One not so good thing that I believe has crept into the Evangelical church is a devaluation, even a redefining, of what it means to believe in Jesus.  Believing in Jesus is fast becoming a simple acknowledgment that He is the divine Son of God.  Is that what the Evangelical church's most well-known Bible verse means?  Read John 3:16 again. 


"For God so loved the world that he gave his one and only Son, that whoever believes in him shall not perish but have eternal life."

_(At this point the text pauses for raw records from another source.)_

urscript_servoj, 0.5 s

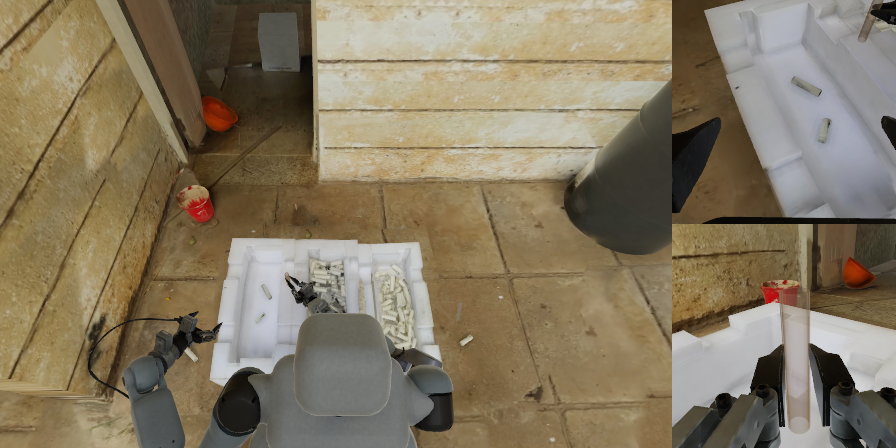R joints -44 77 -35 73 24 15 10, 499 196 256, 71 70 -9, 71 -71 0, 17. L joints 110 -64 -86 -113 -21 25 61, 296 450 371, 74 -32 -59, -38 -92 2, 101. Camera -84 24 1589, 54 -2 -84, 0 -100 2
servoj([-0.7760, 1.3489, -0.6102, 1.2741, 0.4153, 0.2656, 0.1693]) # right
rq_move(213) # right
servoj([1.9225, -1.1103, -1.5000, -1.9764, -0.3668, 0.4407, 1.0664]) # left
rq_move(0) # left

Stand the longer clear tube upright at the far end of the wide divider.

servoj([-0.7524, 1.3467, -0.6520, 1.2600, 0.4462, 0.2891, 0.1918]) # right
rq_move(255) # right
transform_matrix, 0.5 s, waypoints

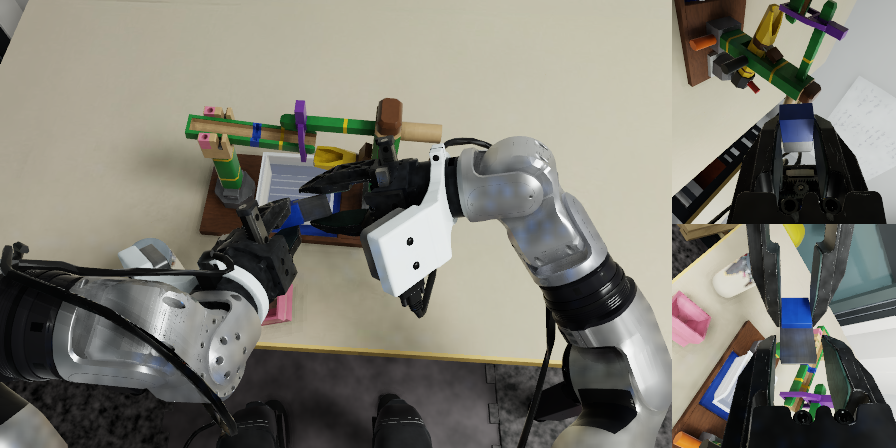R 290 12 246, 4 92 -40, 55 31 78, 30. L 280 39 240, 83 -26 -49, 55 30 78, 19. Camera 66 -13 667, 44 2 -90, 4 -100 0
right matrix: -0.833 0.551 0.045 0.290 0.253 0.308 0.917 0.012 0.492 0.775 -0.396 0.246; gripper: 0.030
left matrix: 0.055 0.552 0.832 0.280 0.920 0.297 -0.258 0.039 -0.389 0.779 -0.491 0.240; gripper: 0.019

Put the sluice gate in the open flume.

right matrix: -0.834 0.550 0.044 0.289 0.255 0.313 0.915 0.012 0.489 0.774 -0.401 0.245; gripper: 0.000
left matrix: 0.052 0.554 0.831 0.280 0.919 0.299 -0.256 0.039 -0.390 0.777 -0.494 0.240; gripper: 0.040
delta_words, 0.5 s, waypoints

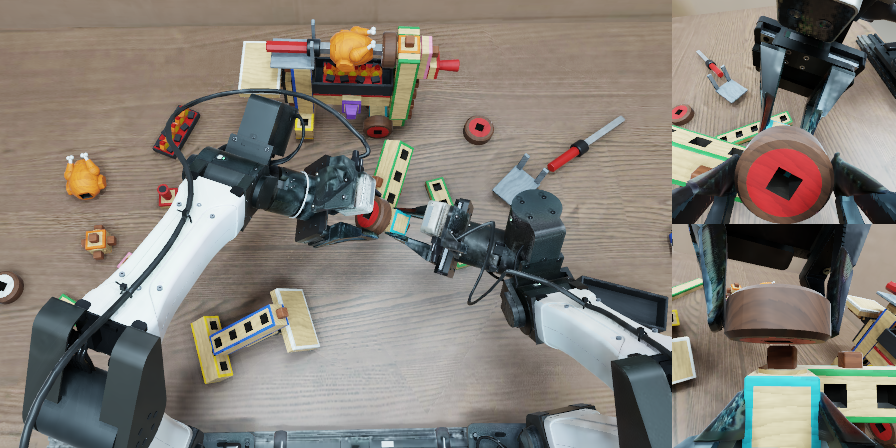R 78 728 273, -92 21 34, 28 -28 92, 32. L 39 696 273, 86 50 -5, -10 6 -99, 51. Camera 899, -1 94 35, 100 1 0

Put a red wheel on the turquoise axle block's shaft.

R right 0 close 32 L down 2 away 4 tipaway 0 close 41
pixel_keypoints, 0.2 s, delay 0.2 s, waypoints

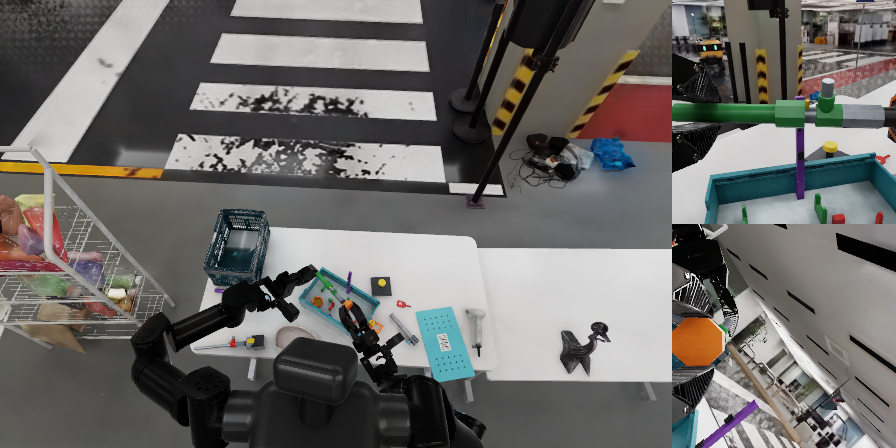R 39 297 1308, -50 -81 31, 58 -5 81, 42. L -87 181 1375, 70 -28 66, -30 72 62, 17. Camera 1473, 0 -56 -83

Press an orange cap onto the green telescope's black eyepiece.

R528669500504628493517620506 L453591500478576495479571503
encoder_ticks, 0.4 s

The verb "believes" in John 3:16 is translated from the Greek present participle "pisteuo."  This word means "to trust," and being a present Greek participle, means that one, by virtue of who he is, presently trusts his life with Jesus.  A present participle emphasizes who a person is in present time, not just what he does.  I am not splitting grammatical hairs.  There is a difference between doing something and being that which you do.  An auto-mechanic fixes cars, but not everyone who fixes a car is an auto-mechanic.  To whom would you trust your car?        


John 3:16 means this.  Anyone, by virtue of becoming a born again (John 3:1 - 5), newly created (2 Corinthians 5:17), present-day, believing one, will not perish but have everlasting life.  John 3:16 does not mean this.  Anyone who acknowledges Jesus' divinity will not perish but have everlasting life.  That acknowledgement, as important as it is, saves no one.  

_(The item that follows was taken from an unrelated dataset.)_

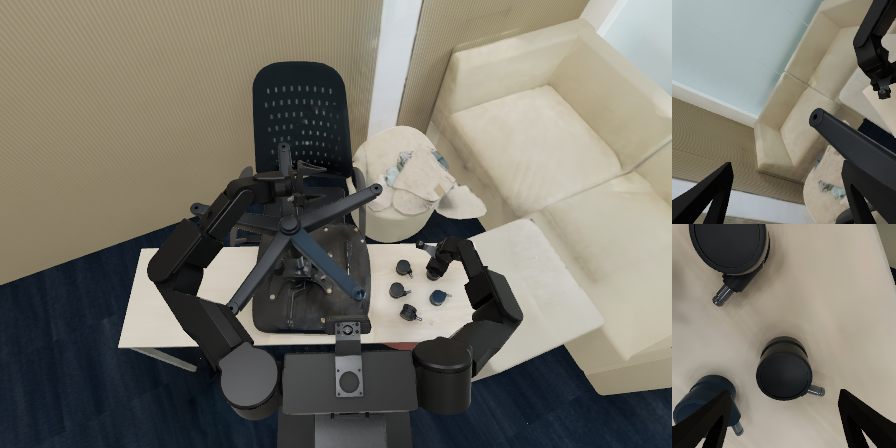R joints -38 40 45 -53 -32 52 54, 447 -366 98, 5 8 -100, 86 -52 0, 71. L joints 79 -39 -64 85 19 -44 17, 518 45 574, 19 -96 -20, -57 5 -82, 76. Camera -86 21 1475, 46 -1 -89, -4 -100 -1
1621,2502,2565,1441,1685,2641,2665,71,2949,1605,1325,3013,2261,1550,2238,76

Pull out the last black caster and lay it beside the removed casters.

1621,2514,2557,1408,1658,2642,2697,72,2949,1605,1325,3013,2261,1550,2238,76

When a person repents of his sinful existence, trusts his life with Jesus, receives the Holy Spirit into his being; he will be saved.  That person believes because he has become a newly created, in Christ,  believer.  I, therefore, ask: might there be some sitting in what is commonly called a church pew this Sunday who have only acknowledged that Jesus is the divine Son of God?  Might there be some sitting in those pews who have not become a newly created believer in Christ?  Might there be some who do not belong to God because the Holy Spirit does not reside within them (Romans 8:9)? 


The gospel we proclaim has eternal implications for those who accept our message.  It is, thus, vitally important that we preach the John 3:16 gospel as Jesus taught it.  If we preach a mere rational acknowledgement of Jesus' divinity, we do a disservice to both John 3:16 and Jesus.  Worst still, we deceive those thinking they are saved based on their rational acknowledgement when in fact they are not saved.  Our present-day trend to a rational belief in Jesus saves no one, and this is what scares me most about Evangelical Christianity today.